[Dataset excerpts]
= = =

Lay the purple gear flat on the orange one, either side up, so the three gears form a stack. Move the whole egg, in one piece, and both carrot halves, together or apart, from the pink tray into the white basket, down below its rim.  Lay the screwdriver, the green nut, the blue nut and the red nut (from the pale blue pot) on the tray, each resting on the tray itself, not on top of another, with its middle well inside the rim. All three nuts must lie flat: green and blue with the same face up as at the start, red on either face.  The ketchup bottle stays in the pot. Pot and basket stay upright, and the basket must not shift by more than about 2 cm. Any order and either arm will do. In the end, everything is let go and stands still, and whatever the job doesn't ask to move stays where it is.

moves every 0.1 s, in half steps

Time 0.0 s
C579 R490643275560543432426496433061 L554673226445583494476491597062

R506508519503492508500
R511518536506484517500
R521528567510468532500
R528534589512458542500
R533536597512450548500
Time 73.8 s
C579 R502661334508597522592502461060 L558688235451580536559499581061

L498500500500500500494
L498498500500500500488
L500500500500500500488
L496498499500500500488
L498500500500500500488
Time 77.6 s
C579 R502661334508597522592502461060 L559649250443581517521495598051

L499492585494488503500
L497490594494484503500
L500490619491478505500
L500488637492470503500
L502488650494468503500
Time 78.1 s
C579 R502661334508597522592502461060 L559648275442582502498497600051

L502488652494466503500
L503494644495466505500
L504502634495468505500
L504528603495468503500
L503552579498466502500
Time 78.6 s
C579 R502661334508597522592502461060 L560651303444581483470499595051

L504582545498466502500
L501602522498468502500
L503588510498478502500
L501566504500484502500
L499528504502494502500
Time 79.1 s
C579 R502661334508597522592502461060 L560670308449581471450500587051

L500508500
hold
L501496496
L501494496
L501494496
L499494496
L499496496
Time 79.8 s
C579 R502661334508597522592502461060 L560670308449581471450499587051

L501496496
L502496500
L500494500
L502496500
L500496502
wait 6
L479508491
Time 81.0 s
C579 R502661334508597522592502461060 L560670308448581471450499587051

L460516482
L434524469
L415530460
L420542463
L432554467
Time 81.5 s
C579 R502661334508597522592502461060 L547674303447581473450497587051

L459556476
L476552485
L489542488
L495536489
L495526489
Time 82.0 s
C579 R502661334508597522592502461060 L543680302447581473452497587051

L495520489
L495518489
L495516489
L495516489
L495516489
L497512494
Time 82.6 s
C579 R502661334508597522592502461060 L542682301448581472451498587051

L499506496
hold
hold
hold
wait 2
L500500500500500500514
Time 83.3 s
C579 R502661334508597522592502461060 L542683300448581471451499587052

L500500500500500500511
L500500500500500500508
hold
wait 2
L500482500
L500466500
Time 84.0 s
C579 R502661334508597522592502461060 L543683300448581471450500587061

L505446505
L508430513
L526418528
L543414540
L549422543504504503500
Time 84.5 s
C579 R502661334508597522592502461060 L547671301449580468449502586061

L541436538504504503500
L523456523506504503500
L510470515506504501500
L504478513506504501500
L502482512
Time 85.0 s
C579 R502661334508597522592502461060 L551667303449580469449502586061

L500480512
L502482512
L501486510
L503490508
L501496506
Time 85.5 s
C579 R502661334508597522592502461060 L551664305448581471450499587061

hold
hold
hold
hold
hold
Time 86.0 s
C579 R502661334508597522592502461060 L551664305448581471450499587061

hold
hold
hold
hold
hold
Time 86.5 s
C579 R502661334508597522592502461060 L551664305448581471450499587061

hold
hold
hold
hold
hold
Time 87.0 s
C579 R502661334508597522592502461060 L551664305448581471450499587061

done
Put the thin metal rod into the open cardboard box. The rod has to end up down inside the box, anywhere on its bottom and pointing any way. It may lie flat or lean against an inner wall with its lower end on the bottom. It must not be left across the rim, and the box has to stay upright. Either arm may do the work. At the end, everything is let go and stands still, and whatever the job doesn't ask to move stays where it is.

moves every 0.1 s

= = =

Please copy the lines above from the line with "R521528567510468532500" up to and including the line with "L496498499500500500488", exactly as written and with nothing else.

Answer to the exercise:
R521528567510468532500
R528534589512458542500
R533536597512450548500
Time 73.8 s
C579 R502661334508597522592502461060 L558688235451580536559499581061

L498500500500500500494
L498498500500500500488
L500500500500500500488
L496498499500500500488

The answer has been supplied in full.